Classes#
For now, there is the LinearChain class including both the model and NEGF solver routines. This will be in future separated into a generic System class, with child classes of different specific systems (like LinearChain).
- class fuNEGF.models.LinearChain(N=100, eps_0=0, t=1, a=1, H_impurity=None, make_H_periodic=False, plot_dispersion=True)#
Bases:
object
Linear chain tight-binding model with NEGF solver. Include arbitrary on-site potential impurities.
- G_R_fun(k, E, Sigma_0=None)#
The retarded Green’s function for a given k and energy E.
- Parameters:
k (float) – the Bloch wave vector.
E (float) – Energy in eV.
Sigma_0 (N-by-N numpy array, optional) – The internal self-energy. Defaults to None.
- Returns:
the retarded Green’s function in matrix form.
- Return type:
N-by-N numpy array
- Greens_functions_solver(k, E, D0_phase, D0_phase_momentum, N_sc=70)#
- Self-consistent iterative NEGF solver in case where the phase and momentum relaxation
are defined in terms of the Green’s functions themselves (see Datta’s Lessons from Nanoelectronics B).
- Parameters:
k (float) – the Bloch wave vector.
E (float) – Energy in eV.
D0_phase (float) – The phase relaxation parameter.
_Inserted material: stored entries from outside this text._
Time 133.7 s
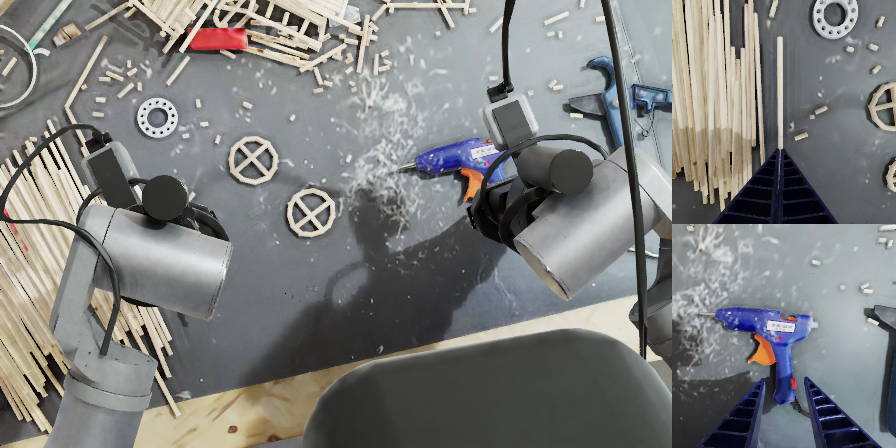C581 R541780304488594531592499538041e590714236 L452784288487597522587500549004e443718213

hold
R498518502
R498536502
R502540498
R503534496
D0_phase_momentum (float) – The phase+momentum relaxation parameter.
N_sc (int, optional) – Number of self-consistent iteration steps: typically a value around 50 should be enough. Defaults to 70.
- Returns:
- the self-consistently solved Green’s functions (retarded, advanced, electron occupation), the internal self-energy Sigma_0,
and the in-scattering self-energy Sigma_in_0.
- Return type:
N-by-N numpy arrays
- add_H_impurity(H_impurity, plot_dispersion=False)#
Add an impurity Hamiltonian.
- Parameters:
H_impurity (N-by-N numpy array) – The impurity Hamiltonian (typically an Anderson disorder).
plot_dispersion (bool, optional) – Plot the numerical and analytical dispersion. Defaults to False.
- compare_dispersion_analytic_vs_numerical()#
Plots a comparison of the analytical and numerical dispersion.
- construct_H(make_H_periodic=False, print_H_matrix=False)#
Construct the linear chain tight-binding Hamiltonian.
- Parameters:
make_H_periodic (bool, optional) – If True, the Hamiltonian will be made periodic by adding t hopping to the [N-1, 0] and [0, N-1] sites. Defaults to False.
print_H_matrix (bool, optional) – If True, prints the Hamiltonian matrix. Defaults to False.
- plot_occupation(D0_phase, D0_phase_momentum, N_sc=70, E_to_plot=0, show=True, ax=None)#
- Plot the occupation f(j) of the sites j in the chain, which in the case f1=1, f2=0 corresponds to the
electrochemical potential mu(j) = qV f(j), where a potential V is imagined to be applied across the device and q is the electron charge.
- Parameters:
D0_phase (float) – The phase relaxation parameter.
D0_phase_momentum (float) – The phase+momentum relaxation parameter.
N_sc (int, optional) – Number of self-consistent iteration steps: typically a value around 50 should be enough. Defaults to 70. N_sc=1 effectively turns off the phase/momentum relaxation.
E_to_plot (int, optional) – The energy at which to plot the occupation. Defaults to 0.
show (bool, optional) – If True, the plot will be shown. Defaults to True.
ax (_type_, optional) – If provided, the figure will be plotted to ax. Defaults to None.
- plot_onsite_energy(ax=None)#
Plot the on-site energy as horizontal lines.
- Parameters:
ax (matplotlib.pyplot axis object, optional) – If provided, the figure will be plotted to ax. Defaults to None.
- plot_transmission(ax=None)#
Plots the transmission function T(E) given by T = Tr[Gamma_1 G_R Gamma_2 G_A].
- Parameters:
ax (matplotlib.pyplot axis object, optional) – If provided, the figure will be plotted to ax. Defaults to None.